Ils sont particulièrement défavorables aux entreprises à faible rendement économique ainsi qu’à celles qui ne peuvent s’adapter aux mouvements cycliques de l’économie. Quand vos profits diminuent, les impôts de production restent stables. Leur effet est donc plus sévère sur les activités à faible marge et sur les entreprises qui ont des profits cycliques.Je rappelle qu’en comparaison de ses voisins, la France est particulièrement bien dotée en impôts nocifs : ils représentent 4 % du PIB chez nous contre 2,4 % dans l’Union européenne et 0,9 % en Allemagne. (Mme Anna Pic s’exclame.) Ne pas voter cet article signifie que nous nous passerons de la seule baisse d’impôt prévue dans ce budget. Or cette suppression d’impôt permettra de faciliter la vie d’environ 300 000 PME.Certains ont dit que cela allait pénaliser les collectivités territoriales. Cela aurait été vrai il y a quelques années […]

On fait de la dette, c’est mieux !

Philippe Juvin rapporteur général · DR #443

Il est intellectuellement malhonnête de présenter cette baisse de la CVAE comme synonyme d’augmentation de la TVA ; c’est totalement faux.Pour toutes ces raisons, il convient de supprimer ces impôts nocifs pour l’activité économique que sont les impôts de production.

Quel est l’avis du gouvernement ?

Roland Lescure ministre · EPR #446

C’est une stratégie que nous avons suivie depuis de nombreuses années et qui a, je pense, porté ses fruits.

Si c’était vrai, on n’en serait pas là !

Roland Lescure ministre · EPR #448

J’entends les préventions, notamment de M. de Courson, sur la dynamique relative des recettes destinées à la compensation comparées à celles tirées de la CVAE. Cependant, j’ai entendu de nombreuses fake news à ce sujet, surtout dans mon oreille gauche.

Vous étiez assis comment ? (Sourires.)

Roland Lescure ministre · EPR #450

Je parle de l’oreille qui se trouve actuellement dans votre direction, monsieur Sansu. Aucune perte de recettes pour les collectivités locales n’est à déplorer, puisqu’elles sont compensées depuis le début par des recettes de TVA (« Non ! » sur plusieurs bancs des groupes SOC et EcoS).

C’est faux !

Roland Lescure ministre · EPR #452

Au moment où nous avons entamé la baisse de la CVAE, nous avons décidé – par un amendement, me semble-t-il, déposé par des parlementaires, à l’Assemblée ou au Sénat – de tout compenser en une fois, plutôt qu’à chaque baisse.
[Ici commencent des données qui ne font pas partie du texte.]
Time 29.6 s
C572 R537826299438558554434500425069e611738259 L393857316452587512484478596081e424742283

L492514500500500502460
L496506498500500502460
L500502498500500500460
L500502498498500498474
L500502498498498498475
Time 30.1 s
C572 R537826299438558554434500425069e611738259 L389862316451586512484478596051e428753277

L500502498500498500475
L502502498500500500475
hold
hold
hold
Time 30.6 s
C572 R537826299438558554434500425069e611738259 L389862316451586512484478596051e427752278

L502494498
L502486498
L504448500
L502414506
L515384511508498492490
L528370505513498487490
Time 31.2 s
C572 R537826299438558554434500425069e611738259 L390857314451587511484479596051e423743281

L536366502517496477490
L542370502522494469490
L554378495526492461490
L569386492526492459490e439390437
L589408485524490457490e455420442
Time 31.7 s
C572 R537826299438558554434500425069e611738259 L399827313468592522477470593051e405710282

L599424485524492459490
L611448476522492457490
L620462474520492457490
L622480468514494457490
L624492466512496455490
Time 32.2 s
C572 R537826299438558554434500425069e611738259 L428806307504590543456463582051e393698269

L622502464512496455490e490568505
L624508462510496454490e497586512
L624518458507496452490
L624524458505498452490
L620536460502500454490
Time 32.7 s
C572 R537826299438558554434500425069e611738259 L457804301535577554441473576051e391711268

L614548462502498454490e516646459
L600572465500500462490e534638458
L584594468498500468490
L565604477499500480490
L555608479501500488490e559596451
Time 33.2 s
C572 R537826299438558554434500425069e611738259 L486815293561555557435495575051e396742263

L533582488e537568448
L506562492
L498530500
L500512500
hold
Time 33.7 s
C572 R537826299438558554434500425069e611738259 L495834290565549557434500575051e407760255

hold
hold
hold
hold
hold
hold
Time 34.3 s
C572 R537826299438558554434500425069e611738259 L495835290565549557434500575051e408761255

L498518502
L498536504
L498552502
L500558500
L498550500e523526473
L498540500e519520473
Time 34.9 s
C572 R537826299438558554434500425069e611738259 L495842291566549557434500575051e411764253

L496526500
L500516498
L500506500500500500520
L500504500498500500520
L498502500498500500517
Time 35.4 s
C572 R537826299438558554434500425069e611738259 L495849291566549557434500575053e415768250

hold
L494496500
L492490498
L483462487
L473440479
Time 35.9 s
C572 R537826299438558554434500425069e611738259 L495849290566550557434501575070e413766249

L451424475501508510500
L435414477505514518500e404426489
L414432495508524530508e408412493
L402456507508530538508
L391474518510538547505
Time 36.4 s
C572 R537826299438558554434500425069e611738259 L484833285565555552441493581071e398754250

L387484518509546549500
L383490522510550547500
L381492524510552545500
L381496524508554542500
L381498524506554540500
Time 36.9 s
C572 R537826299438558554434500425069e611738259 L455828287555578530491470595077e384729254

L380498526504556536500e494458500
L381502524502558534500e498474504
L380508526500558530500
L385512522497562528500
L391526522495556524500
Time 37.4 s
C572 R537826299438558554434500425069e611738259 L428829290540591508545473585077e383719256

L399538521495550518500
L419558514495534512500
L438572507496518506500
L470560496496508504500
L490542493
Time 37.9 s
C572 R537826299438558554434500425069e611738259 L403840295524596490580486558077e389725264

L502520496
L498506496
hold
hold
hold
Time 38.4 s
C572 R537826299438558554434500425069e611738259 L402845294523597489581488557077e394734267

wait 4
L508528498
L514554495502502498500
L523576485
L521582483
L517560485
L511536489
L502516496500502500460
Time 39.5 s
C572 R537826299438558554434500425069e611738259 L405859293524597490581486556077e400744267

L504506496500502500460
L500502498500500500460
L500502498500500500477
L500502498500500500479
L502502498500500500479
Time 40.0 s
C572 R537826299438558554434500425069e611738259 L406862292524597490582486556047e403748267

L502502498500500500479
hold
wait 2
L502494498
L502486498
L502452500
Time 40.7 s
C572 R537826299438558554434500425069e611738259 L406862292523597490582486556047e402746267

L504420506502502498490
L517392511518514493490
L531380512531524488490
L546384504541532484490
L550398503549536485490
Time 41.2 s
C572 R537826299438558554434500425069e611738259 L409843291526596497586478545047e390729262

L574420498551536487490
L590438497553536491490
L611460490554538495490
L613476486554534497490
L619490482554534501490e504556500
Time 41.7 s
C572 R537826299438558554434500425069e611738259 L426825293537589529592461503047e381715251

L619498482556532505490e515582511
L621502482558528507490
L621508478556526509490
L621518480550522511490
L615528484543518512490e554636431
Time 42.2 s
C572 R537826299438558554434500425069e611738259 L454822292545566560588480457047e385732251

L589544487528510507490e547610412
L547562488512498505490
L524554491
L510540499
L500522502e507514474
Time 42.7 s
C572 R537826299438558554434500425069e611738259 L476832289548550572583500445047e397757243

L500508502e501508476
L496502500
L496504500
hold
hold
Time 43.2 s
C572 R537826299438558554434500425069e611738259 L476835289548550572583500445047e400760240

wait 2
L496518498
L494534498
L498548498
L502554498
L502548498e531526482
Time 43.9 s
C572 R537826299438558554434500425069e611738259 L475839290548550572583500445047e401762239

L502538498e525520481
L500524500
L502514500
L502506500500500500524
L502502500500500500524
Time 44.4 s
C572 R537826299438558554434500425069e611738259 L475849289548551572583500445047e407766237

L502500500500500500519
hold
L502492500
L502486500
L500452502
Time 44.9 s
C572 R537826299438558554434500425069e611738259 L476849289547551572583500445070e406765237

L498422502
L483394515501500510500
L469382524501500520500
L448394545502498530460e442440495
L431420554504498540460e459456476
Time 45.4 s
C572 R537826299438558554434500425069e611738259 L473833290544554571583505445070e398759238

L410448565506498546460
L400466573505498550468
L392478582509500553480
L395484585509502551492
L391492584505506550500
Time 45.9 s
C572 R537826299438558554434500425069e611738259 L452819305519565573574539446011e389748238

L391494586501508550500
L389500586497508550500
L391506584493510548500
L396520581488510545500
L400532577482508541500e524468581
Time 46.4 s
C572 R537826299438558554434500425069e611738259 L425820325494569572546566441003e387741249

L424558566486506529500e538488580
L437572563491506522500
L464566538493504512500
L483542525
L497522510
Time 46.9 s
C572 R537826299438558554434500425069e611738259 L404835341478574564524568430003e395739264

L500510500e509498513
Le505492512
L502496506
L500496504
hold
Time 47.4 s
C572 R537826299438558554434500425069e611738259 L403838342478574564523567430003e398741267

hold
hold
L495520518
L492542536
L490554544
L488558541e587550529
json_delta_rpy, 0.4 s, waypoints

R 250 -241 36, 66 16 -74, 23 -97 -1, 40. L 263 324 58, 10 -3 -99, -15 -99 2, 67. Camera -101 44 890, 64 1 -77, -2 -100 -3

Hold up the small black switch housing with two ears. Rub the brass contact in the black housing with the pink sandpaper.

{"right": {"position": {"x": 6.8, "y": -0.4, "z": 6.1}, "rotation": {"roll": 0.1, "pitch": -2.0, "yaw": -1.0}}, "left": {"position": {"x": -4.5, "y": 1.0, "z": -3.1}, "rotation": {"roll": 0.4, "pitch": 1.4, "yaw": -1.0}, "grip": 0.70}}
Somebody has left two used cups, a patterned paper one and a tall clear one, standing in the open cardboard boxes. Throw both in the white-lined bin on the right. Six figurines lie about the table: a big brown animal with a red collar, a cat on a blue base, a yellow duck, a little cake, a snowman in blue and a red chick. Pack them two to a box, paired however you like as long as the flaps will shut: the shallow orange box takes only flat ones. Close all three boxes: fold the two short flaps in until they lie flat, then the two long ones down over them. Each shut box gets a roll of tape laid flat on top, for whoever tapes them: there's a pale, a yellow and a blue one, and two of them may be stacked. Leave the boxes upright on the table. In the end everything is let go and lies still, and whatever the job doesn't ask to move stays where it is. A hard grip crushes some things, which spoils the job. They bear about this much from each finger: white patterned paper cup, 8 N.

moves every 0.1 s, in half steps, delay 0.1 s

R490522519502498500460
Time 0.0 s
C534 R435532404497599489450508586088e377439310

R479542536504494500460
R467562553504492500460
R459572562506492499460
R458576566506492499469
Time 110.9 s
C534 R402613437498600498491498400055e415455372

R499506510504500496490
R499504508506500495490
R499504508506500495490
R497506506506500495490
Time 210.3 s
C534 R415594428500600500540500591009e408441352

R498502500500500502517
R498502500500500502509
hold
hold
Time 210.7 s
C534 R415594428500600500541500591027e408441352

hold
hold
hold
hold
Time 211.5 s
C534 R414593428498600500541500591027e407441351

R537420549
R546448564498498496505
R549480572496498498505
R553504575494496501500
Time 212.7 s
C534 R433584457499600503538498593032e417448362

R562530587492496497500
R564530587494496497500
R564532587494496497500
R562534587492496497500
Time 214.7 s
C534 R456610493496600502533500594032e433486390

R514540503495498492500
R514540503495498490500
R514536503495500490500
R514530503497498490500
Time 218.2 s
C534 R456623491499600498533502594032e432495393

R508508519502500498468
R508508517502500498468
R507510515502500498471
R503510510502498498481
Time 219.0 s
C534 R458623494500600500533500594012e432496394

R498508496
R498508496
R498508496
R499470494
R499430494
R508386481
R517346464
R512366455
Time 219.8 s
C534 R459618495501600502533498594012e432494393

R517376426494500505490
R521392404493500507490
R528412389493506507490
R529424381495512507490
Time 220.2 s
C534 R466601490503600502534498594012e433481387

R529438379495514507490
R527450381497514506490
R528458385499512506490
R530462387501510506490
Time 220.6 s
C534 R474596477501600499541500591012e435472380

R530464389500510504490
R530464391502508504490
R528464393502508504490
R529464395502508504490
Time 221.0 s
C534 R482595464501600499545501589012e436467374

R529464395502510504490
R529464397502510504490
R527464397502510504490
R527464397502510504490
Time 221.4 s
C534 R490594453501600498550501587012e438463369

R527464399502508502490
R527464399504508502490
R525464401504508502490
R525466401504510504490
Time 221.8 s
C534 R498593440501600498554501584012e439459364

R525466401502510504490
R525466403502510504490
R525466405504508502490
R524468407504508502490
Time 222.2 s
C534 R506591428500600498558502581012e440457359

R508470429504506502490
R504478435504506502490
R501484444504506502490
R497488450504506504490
Nous avons donc donné de la visibilité.

Et la dynamique ?

Roland Lescure ministre · EPR #454

Ce sont des recettes qui sont globalement assises sur la même chose : la valeur ajoutée.

Globalement !

Roland Lescure ministre · EPR #456

La TVA est moins volatile que la CVAE : certaines années, c’est plutôt favorable à la TVA, d’autres années, c’est le contraire. Voici les chiffres de 2023 : + 11 % de recettes de TVA liées à l’inflation, moins pour la CVAE. Vous pourrez, dans le cadre d’une mission d’information, tenter d’évaluer tout cela ; je pense que cela en vaut la peine.Dire, aujourd’hui, que baisser les impôts de production ne sert à rien, c’est une contrevérité.

Mais non !

Roland Lescure ministre · EPR #459

Nous sommes dans le top 2 des impôts de production en Europe, juste derrière la Suède. (« Et alors ? » sur quelques bancs du groupe EcoS.) Les entreprises en France payent 50 % d’impôt de production de plus que la moyenne européenne et cinq fois plus que les entreprises allemandes.Le député Pierre Cazeneuve l’a bien dit : cette suppression de la CVAE bénéficiera à plus de 300 000 entreprises, un quart d’entre elles étant des entreprises industrielles – je pense que MM. Lahais et Sansu y seront sensibles. Les PME et les ETI nous le demandent – peut-être pas à vous. Quand je discute avec les responsables de la Confédération des petites et moyennes entreprises (CPME), ils m’en parlent, y compris au niveau local.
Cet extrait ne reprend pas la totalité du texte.